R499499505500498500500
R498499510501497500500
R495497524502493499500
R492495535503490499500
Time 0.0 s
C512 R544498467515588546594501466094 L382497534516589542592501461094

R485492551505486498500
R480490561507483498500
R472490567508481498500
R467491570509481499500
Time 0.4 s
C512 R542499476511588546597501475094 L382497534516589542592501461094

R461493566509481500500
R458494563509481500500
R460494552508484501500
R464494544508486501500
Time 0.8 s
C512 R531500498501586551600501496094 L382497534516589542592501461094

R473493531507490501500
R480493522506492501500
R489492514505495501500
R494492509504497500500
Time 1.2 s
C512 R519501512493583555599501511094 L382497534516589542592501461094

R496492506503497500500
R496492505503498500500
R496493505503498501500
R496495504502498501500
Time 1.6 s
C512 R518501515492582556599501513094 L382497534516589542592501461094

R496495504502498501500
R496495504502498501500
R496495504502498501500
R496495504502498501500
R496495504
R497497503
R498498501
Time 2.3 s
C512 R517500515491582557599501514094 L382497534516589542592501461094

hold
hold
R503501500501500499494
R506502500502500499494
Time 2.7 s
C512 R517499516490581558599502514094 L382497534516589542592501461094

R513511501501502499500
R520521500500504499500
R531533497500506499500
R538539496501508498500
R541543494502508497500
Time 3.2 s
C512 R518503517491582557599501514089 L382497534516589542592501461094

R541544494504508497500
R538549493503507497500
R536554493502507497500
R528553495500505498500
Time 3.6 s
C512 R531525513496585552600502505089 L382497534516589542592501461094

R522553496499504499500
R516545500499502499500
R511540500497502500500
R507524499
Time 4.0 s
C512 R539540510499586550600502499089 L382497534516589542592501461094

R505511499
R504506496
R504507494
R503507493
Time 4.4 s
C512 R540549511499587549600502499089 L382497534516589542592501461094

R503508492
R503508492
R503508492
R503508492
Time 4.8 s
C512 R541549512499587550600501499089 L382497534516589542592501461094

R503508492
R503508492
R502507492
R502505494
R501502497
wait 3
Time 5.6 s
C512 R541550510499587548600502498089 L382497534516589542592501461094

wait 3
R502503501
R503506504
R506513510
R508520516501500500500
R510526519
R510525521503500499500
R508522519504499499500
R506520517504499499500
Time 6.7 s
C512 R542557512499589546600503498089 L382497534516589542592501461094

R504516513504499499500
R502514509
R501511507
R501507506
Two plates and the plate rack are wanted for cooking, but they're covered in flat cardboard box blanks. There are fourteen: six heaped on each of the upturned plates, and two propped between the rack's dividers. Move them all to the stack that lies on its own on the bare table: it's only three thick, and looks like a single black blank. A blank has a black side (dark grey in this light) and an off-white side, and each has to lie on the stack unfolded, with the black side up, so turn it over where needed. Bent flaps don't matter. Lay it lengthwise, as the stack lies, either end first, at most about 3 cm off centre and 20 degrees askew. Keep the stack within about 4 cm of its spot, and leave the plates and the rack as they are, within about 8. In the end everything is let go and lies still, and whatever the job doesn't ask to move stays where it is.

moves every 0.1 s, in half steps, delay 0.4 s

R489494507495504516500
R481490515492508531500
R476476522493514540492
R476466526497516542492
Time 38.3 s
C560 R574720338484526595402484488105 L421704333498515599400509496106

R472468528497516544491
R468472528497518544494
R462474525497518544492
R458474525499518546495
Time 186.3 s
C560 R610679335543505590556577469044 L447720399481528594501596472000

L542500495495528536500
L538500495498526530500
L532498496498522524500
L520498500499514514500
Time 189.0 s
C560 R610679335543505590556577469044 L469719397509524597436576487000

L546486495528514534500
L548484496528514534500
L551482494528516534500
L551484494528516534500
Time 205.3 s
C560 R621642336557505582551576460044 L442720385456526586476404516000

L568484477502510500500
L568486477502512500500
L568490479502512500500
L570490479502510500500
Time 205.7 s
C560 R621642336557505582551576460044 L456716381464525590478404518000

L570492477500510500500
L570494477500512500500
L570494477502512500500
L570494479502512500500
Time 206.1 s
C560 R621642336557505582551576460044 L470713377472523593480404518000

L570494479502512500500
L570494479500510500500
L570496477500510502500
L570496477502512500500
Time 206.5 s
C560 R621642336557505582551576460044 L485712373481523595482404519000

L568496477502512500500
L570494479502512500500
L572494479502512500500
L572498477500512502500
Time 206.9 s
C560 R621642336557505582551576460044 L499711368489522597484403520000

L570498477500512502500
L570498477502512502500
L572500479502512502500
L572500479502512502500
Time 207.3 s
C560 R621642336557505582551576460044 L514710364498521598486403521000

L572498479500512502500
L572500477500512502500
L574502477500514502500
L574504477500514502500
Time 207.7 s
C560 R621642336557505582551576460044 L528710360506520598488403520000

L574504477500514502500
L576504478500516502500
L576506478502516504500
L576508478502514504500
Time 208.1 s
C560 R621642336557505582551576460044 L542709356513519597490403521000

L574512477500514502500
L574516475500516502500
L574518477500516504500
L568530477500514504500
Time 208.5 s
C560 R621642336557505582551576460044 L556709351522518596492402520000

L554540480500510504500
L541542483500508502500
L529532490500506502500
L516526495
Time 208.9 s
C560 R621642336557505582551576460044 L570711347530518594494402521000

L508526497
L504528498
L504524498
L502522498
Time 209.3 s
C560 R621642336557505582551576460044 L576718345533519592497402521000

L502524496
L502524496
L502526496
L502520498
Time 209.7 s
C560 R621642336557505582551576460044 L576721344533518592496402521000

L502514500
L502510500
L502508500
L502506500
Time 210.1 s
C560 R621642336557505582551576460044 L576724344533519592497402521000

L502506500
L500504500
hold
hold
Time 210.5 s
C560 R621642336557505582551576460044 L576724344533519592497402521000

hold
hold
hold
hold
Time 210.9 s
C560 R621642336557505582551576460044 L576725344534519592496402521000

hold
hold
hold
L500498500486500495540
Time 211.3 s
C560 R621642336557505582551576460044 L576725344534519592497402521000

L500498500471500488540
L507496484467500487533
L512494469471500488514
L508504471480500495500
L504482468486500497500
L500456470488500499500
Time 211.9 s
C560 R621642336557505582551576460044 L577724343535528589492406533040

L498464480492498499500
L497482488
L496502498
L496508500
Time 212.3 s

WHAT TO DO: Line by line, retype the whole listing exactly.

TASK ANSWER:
R499499505500498500500
R498499510501497500500
R495497524502493499500
R492495535503490499500
Time 0.0 s
C512 R544498467515588546594501466094 L382497534516589542592501461094

R485492551505486498500
R480490561507483498500
R472490567508481498500
R467491570509481499500
Time 0.4 s
C512 R542499476511588546597501475094 L382497534516589542592501461094

R461493566509481500500
R458494563509481500500
R460494552508484501500
R464494544508486501500
Time 0.8 s
C512 R531500498501586551600501496094 L382497534516589542592501461094

R473493531507490501500
R480493522506492501500
R489492514505495501500
R494492509504497500500
Time 1.2 s
C512 R519501512493583555599501511094 L382497534516589542592501461094

R496492506503497500500
R496492505503498500500
R496493505503498501500
R496495504502498501500
Time 1.6 s
C512 R518501515492582556599501513094 L382497534516589542592501461094

R496495504502498501500
R496495504502498501500
R496495504502498501500
R496495504502498501500
R496495504
R497497503
R498498501
Time 2.3 s
C512 R517500515491582557599501514094 L382497534516589542592501461094

hold
hold
R503501500501500499494
R506502500502500499494
Time 2.7 s
C512 R517499516490581558599502514094 L382497534516589542592501461094

R513511501501502499500
R520521500500504499500
R531533497500506499500
R538539496501508498500
R541543494502508497500
Time 3.2 s
C512 R518503517491582557599501514089 L382497534516589542592501461094

R541544494504508497500
R538549493503507497500
R536554493502507497500
R528553495500505498500
Time 3.6 s
C512 R531525513496585552600502505089 L382497534516589542592501461094

R522553496499504499500
R516545500499502499500
R511540500497502500500
R507524499
Time 4.0 s
C512 R539540510499586550600502499089 L382497534516589542592501461094

R505511499
R504506496
R504507494
R503507493
Time 4.4 s
C512 R540549511499587549600502499089 L382497534516589542592501461094

R503508492
R503508492
R503508492
R503508492
Time 4.8 s
C512 R541549512499587550600501499089 L382497534516589542592501461094

R503508492
R503508492
R502507492
R502505494
R501502497
wait 3
Time 5.6 s
C512 R541550510499587548600502498089 L382497534516589542592501461094

wait 3
R502503501
R503506504
R506513510
R508520516501500500500
R510526519
R510525521503500499500
R508522519504499499500
R506520517504499499500
Time 6.7 s
C512 R542557512499589546600503498089 L382497534516589542592501461094

R504516513504499499500
R502514509
R501511507
R501507506
Two plates and the plate rack are wanted for cooking, but they're covered in flat cardboard box blanks. There are fourteen: six heaped on each of the upturned plates, and two propped between the rack's dividers. Move them all to the stack that lies on its own on the bare table: it's only three thick, and looks like a single black blank. A blank has a black side (dark grey in this light) and an off-white side, and each has to lie on the stack unfolded, with the black side up, so turn it over where needed. Bent flaps don't matter. Lay it lengthwise, as the stack lies, either end first, at most about 3 cm off centre and 20 degrees askew. Keep the stack within about 4 cm of its spot, and leave the plates and the rack as they are, within about 8. In the end everything is let go and lies still, and whatever the job doesn't ask to move stays where it is.

moves every 0.1 s, in half steps, delay 0.4 s

R489494507495504516500
R481490515492508531500
R476476522493514540492
R476466526497516542492
Time 38.3 s
C560 R574720338484526595402484488105 L421704333498515599400509496106

R472468528497516544491
R468472528497518544494
R462474525497518544492
R458474525499518546495
Time 186.3 s
C560 R610679335543505590556577469044 L447720399481528594501596472000

L542500495495528536500
L538500495498526530500
L532498496498522524500
L520498500499514514500
Time 189.0 s
C560 R610679335543505590556577469044 L469719397509524597436576487000

L546486495528514534500
L548484496528514534500
L551482494528516534500
L551484494528516534500
Time 205.3 s
C560 R621642336557505582551576460044 L442720385456526586476404516000

L568484477502510500500
L568486477502512500500
L568490479502512500500
L570490479502510500500
Time 205.7 s
C560 R621642336557505582551576460044 L456716381464525590478404518000

L570492477500510500500
L570494477500512500500
L570494477502512500500
L570494479502512500500
Time 206.1 s
C560 R621642336557505582551576460044 L470713377472523593480404518000

L570494479502512500500
L570494479500510500500
L570496477500510502500
L570496477502512500500
Time 206.5 s
C560 R621642336557505582551576460044 L485712373481523595482404519000

L568496477502512500500
L570494479502512500500
L572494479502512500500
L572498477500512502500
Time 206.9 s
C560 R621642336557505582551576460044 L499711368489522597484403520000

L570498477500512502500
L570498477502512502500
L572500479502512502500
L572500479502512502500
Time 207.3 s
C560 R621642336557505582551576460044 L514710364498521598486403521000

L572498479500512502500
L572500477500512502500
L574502477500514502500
L574504477500514502500
Time 207.7 s
C560 R621642336557505582551576460044 L528710360506520598488403520000

L574504477500514502500
L576504478500516502500
L576506478502516504500
L576508478502514504500
Time 208.1 s
C560 R621642336557505582551576460044 L542709356513519597490403521000

L574512477500514502500
L574516475500516502500
L574518477500516504500
L568530477500514504500
Time 208.5 s
C560 R621642336557505582551576460044 L556709351522518596492402520000

L554540480500510504500
L541542483500508502500
L529532490500506502500
L516526495
Time 208.9 s
C560 R621642336557505582551576460044 L570711347530518594494402521000

L508526497
L504528498
L504524498
L502522498
Time 209.3 s
C560 R621642336557505582551576460044 L576718345533519592497402521000

L502524496
L502524496
L502526496
L502520498
Time 209.7 s
C560 R621642336557505582551576460044 L576721344533518592496402521000

L502514500
L502510500
L502508500
L502506500
Time 210.1 s
C560 R621642336557505582551576460044 L576724344533519592497402521000

L502506500
L500504500
hold
hold
Time 210.5 s
C560 R621642336557505582551576460044 L576724344533519592497402521000

hold
hold
hold
hold
Time 210.9 s
C560 R621642336557505582551576460044 L576725344534519592496402521000

hold
hold
hold
L500498500486500495540
Time 211.3 s
C560 R621642336557505582551576460044 L576725344534519592497402521000

L500498500471500488540
L507496484467500487533
L512494469471500488514
L508504471480500495500
L504482468486500497500
L500456470488500499500
Time 211.9 s
C560 R621642336557505582551576460044 L577724343535528589492406533040

L498464480492498499500
L497482488
L496502498
L496508500
Time 212.3 s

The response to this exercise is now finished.